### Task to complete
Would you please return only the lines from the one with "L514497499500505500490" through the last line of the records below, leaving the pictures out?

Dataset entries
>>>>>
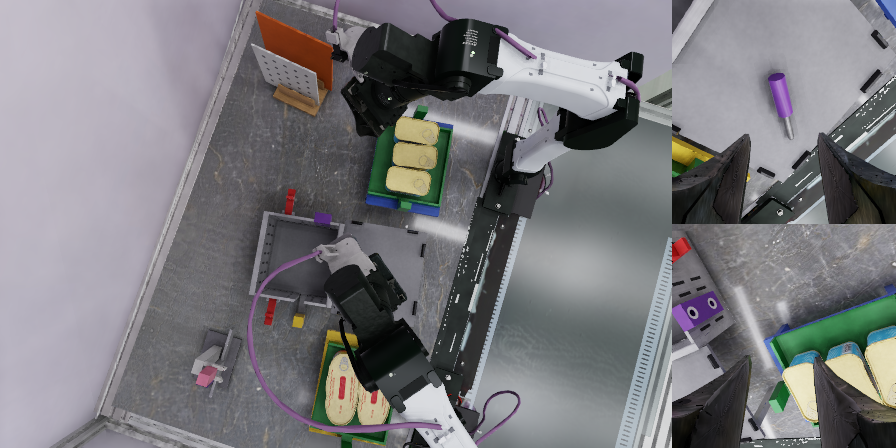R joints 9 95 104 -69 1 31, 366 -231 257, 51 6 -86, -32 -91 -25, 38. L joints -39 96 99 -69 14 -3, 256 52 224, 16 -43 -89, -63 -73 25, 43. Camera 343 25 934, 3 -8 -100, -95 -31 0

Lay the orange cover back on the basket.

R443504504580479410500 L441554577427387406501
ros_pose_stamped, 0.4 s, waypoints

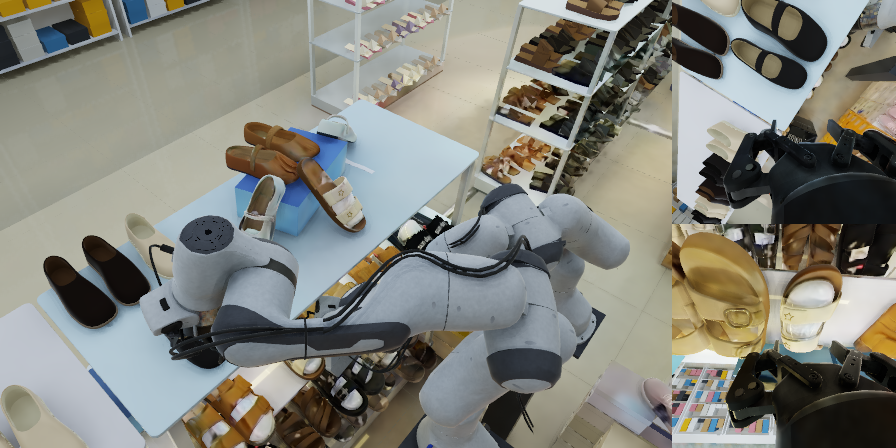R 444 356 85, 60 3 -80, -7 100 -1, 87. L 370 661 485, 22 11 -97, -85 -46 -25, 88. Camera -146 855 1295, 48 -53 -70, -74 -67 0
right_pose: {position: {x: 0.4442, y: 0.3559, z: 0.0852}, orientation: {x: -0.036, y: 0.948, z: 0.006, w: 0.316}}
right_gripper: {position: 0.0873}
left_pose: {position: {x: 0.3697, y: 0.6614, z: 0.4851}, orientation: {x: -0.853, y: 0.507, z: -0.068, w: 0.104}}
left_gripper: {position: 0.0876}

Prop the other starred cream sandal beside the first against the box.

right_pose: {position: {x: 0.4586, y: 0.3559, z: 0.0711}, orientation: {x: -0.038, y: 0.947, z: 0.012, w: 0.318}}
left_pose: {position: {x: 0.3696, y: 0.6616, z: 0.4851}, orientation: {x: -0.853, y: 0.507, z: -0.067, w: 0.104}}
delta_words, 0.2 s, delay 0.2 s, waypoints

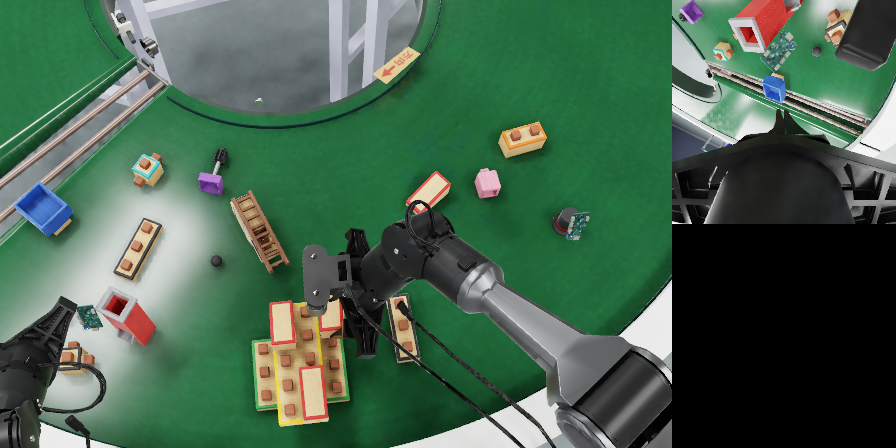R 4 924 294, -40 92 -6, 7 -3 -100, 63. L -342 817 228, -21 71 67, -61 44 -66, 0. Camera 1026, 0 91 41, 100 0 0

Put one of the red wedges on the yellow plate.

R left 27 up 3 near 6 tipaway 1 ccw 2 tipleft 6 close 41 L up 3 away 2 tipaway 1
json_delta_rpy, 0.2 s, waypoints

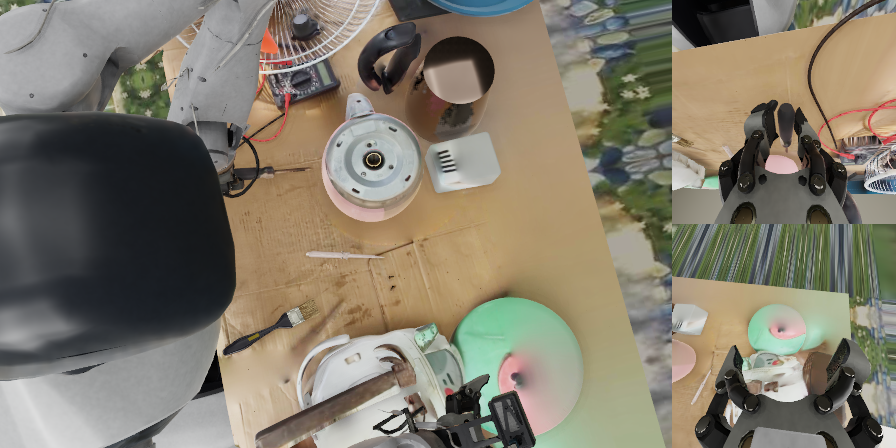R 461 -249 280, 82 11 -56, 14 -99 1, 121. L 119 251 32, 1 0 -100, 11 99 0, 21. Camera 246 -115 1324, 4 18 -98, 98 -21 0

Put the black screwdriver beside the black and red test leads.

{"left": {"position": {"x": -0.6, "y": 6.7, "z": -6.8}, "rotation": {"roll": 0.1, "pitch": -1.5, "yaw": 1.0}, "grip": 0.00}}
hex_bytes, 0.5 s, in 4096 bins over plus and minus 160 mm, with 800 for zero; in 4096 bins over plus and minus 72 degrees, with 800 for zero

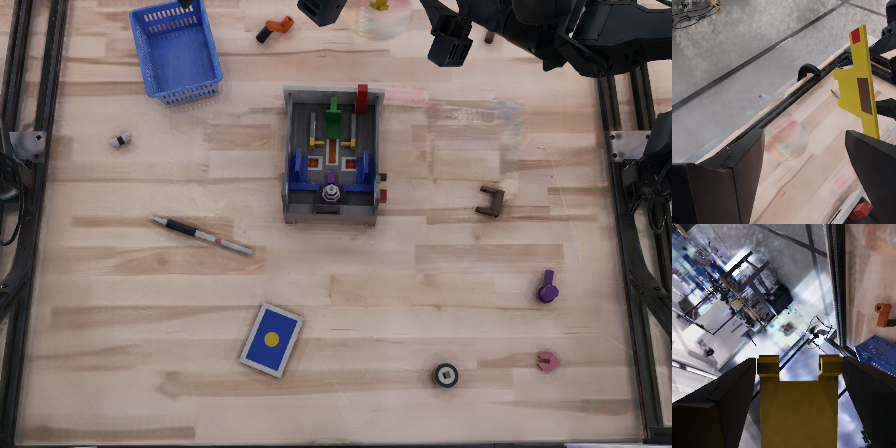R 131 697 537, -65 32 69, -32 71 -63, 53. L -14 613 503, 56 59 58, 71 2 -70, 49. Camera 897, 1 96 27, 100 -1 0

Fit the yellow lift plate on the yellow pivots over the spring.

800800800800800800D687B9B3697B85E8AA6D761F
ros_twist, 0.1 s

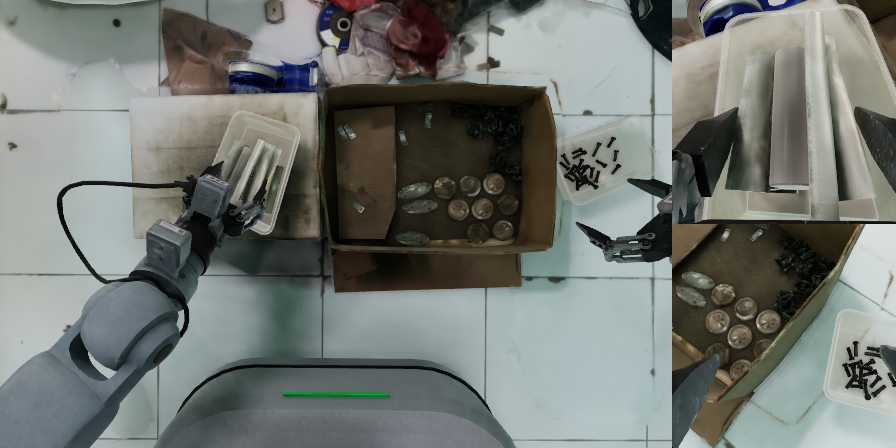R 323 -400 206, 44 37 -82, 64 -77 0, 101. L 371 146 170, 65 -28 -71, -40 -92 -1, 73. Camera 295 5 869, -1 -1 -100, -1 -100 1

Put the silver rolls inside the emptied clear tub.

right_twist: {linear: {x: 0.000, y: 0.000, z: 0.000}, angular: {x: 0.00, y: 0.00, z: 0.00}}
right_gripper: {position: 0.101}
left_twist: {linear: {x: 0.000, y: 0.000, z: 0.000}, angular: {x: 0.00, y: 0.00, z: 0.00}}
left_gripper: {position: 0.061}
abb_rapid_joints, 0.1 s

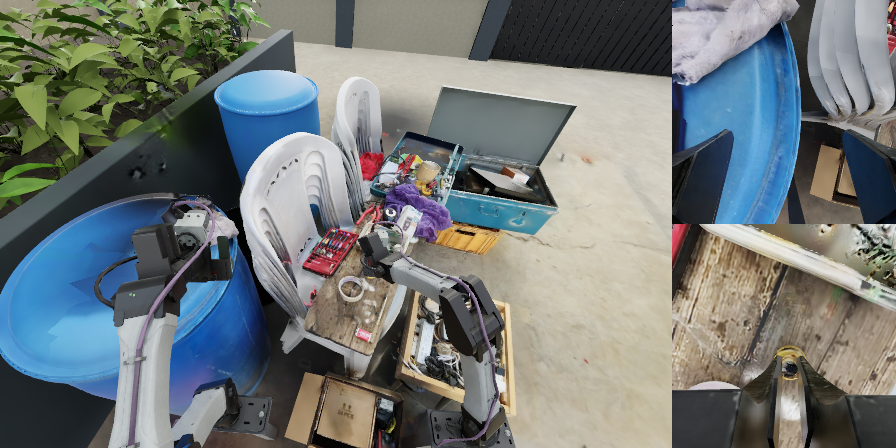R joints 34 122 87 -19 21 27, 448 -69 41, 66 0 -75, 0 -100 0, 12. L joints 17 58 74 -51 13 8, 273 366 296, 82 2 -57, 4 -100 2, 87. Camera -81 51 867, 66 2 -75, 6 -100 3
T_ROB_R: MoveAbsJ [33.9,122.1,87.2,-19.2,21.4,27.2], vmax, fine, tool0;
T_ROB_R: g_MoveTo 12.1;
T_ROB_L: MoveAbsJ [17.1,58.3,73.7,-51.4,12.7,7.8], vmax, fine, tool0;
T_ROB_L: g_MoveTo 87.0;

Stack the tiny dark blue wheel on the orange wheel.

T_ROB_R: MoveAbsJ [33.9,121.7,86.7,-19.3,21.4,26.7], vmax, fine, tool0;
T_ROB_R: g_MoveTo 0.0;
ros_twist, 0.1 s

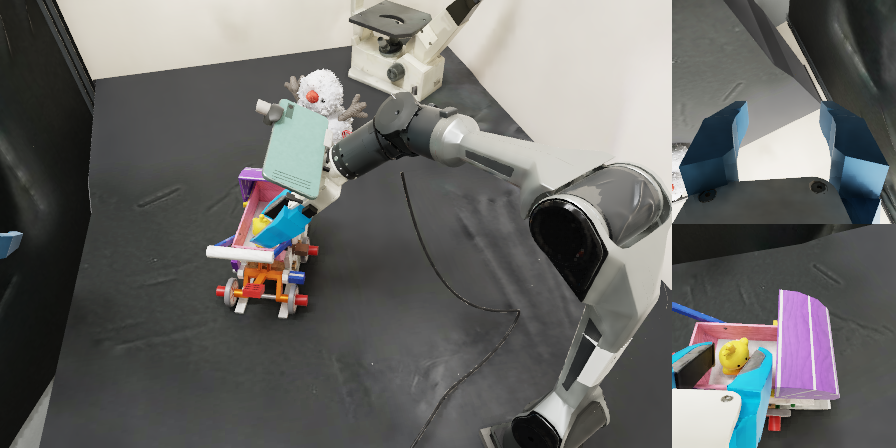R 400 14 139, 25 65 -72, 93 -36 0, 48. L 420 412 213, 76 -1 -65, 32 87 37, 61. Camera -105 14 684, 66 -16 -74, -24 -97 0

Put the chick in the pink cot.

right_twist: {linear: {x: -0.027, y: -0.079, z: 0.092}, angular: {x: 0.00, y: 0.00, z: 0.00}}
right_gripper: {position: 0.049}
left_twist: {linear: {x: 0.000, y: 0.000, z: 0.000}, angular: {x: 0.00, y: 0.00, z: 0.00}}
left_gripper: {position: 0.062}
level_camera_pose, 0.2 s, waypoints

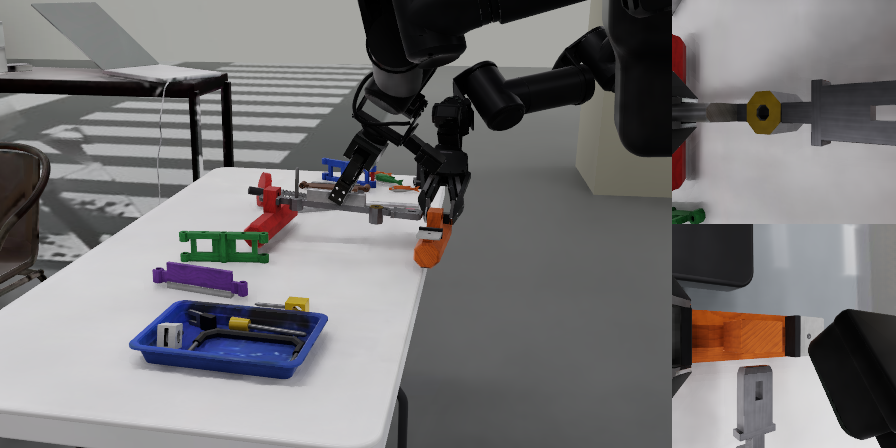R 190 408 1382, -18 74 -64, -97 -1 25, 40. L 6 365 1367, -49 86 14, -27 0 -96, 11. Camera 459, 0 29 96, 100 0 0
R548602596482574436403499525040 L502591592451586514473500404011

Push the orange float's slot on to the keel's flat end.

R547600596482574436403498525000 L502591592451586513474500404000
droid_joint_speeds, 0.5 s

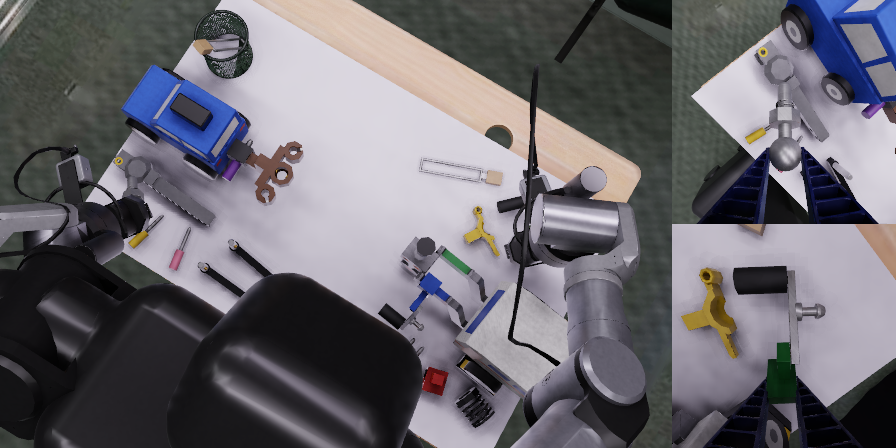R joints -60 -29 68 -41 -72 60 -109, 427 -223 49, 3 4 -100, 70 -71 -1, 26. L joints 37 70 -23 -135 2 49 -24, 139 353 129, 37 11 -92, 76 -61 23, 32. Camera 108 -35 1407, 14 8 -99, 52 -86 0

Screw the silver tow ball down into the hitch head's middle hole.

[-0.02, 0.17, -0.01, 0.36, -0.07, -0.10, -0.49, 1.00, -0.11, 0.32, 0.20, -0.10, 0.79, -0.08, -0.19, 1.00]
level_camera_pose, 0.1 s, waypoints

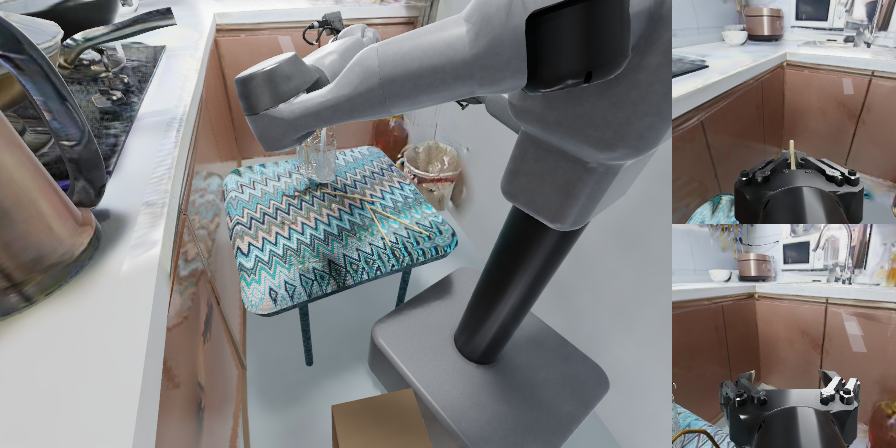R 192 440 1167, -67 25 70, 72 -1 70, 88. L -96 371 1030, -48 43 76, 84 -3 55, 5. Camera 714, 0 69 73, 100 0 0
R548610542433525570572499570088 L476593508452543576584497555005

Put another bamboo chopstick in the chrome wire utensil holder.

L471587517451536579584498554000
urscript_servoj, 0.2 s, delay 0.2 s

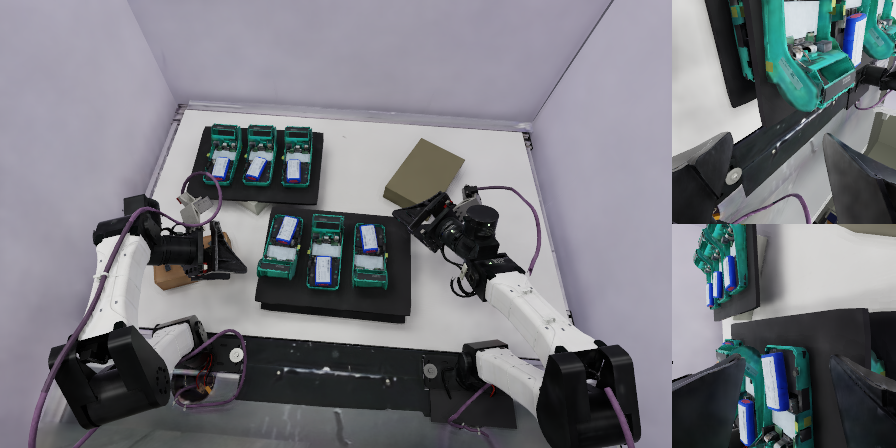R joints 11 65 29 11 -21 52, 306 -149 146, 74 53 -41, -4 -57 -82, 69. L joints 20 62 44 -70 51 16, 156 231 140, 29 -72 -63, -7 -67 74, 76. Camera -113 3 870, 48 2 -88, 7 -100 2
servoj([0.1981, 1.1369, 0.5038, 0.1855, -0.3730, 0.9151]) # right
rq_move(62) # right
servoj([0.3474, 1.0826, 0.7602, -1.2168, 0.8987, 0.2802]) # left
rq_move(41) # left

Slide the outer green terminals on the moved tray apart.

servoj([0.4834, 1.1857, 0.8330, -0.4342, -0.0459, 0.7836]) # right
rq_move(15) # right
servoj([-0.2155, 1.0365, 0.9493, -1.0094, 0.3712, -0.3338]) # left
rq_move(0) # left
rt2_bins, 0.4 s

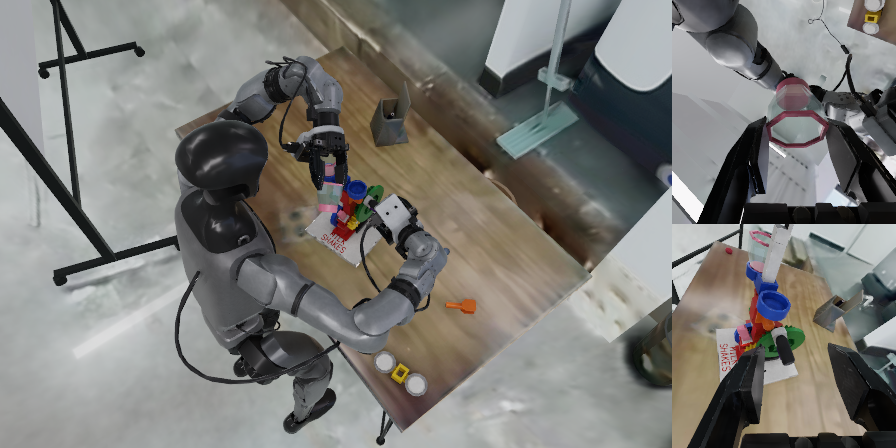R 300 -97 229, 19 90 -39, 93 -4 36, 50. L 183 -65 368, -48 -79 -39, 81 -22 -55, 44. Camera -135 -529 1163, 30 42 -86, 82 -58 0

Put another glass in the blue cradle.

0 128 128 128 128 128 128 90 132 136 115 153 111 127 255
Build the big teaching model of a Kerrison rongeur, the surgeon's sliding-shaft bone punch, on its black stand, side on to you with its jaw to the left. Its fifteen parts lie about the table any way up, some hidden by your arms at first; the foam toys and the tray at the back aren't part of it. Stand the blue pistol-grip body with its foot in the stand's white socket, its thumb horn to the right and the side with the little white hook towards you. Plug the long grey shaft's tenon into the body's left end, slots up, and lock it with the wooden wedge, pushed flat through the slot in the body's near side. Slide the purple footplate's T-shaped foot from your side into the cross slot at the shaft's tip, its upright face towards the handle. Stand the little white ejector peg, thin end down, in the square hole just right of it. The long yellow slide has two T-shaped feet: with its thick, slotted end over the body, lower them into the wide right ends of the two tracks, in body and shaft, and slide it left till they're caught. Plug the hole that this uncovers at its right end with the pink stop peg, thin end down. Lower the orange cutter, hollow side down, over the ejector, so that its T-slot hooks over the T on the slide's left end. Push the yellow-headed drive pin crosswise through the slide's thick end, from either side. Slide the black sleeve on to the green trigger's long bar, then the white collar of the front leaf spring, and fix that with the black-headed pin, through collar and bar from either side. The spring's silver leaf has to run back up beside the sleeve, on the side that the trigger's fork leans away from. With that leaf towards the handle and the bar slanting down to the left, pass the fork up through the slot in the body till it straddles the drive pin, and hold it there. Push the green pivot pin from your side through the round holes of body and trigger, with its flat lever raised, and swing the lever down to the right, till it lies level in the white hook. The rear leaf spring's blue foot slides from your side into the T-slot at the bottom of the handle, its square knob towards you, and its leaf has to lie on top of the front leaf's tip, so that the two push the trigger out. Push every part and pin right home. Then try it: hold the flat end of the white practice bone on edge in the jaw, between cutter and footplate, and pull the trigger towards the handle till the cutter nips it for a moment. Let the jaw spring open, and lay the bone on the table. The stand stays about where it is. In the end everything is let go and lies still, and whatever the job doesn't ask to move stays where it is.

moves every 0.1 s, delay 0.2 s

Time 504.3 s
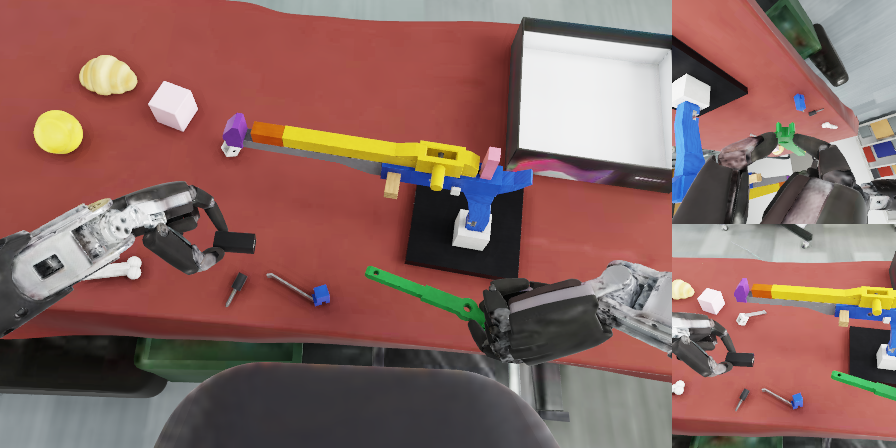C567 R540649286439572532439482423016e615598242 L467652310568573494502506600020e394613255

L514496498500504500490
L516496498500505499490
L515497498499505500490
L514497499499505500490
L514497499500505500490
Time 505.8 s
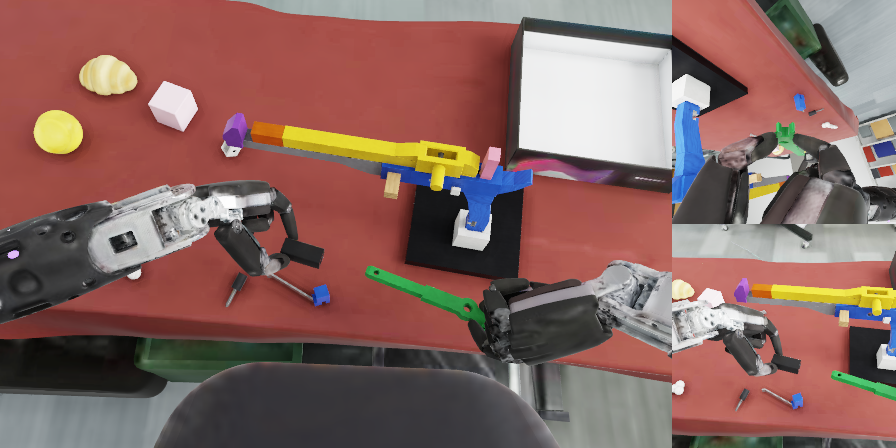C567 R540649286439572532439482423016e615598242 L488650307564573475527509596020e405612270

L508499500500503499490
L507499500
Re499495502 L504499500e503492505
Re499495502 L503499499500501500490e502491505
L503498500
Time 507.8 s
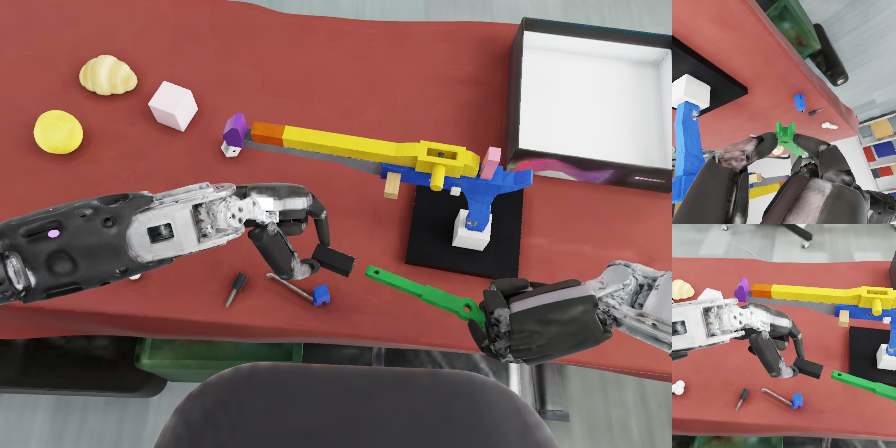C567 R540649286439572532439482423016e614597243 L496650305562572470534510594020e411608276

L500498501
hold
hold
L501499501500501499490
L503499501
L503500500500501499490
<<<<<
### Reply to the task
L514497499500505500490
Time 505.8 s
C567 R540649286439572532439482423016e615598242 L488650307564573475527509596020e405612270

L508499500500503499490
L507499500
Re499495502 L504499500e503492505
Re499495502 L503499499500501500490e502491505
L503498500
Time 507.8 s
C567 R540649286439572532439482423016e614597243 L496650305562572470534510594020e411608276

L500498501
hold
hold
L501499501500501499490
L503499501
L503500500500501499490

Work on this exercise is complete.